ARK Autonomous Technology & Robotics ETF (ARKQ - Free Report)

This is an actively managed ETF seeking long-term capital appreciation by investing in companies that benefit from the development of new products or services as well as technological improvement and advancements in scientific research related to energy, automation and manufacturing, materials and transportation. This approach results in a basket of 41 stocks, with TSLA occupying the top spot with 11.9% share. The product has accumulated $1.1 billion in its asset base and charges 75 bps in fees per year. It trades in volume of 289,000 shares a day on average.

Franklin Intelligent Machines ETF (IQM - Free Report)

This actively managed ETF provides access to companies developing technologies that support machine learning as well as those using automated processes. It holds 64 stocks in its basket with Tesla making up for the top firm at 11.9% of assets. The product has accumulated $3.9 million in its asset base since its debut in late February and charges 50 bps in annual fees. It trades in a light volume of 3,000 shares a day on average.

MicroSectors FANG+ ETN (FNGS - Free Report)

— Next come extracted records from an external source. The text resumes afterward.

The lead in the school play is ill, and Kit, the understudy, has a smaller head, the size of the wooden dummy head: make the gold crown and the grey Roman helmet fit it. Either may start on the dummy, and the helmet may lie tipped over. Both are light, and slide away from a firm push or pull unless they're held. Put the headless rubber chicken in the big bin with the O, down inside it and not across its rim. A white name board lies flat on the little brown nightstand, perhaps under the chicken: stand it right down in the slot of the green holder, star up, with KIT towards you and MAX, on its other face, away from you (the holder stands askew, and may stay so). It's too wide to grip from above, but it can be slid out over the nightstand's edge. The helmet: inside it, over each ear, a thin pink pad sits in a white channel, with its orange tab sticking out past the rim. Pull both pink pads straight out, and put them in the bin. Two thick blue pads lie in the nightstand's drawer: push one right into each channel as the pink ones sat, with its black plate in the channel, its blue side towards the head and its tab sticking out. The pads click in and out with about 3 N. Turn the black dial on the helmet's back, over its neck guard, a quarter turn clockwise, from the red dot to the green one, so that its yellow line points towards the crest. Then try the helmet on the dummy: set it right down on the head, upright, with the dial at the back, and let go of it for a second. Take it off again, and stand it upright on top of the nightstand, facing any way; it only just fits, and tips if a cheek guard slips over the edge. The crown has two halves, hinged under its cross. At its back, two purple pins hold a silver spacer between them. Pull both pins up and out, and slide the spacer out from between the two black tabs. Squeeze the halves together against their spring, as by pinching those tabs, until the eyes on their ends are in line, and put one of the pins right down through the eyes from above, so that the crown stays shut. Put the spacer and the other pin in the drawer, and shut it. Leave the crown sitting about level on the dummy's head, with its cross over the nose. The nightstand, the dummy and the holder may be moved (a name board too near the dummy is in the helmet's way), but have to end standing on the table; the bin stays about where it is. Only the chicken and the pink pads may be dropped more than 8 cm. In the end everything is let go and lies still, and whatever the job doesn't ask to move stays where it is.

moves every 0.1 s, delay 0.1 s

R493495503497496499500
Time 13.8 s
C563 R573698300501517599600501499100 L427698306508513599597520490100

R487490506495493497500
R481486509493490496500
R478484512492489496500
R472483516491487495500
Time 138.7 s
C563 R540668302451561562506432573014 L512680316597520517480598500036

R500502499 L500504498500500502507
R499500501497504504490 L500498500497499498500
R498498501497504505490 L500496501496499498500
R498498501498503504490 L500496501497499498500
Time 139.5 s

This ETN is linked to the performance of the NYSE FANG+ Index, which is an equal-dollar weighted index, designed to provide exposure to a group of highly traded growth stocks of next-generation technology and tech-enabled companies. It holds 10 equal-weighted stocks in its basket with Tesla accounting for 10% share. The product has accumulated $60.2 million in its asset base and charges 58 bps in annual fees. It trades in an average daily volume of 14,000 shares and has a Zacks ETF Rank #3.

ARK Next Generation Internet ETF (ARKW - Free Report)

This is an actively managed fund focusing on companies that are expected to benefit from the shift in technology infrastructure to the cloud, enabling mobile, new and local services. The fund holds 50 stocks in its basket with Tesla occupying the top position at 10%. The ETF has amassed $4 billion in its asset base and charges 76 bps in annual fees. It trades in an average daily volume of 804,000 shares (read: 5 ETFs Deserving Special Thanks in Pandemic-Stricken 2020).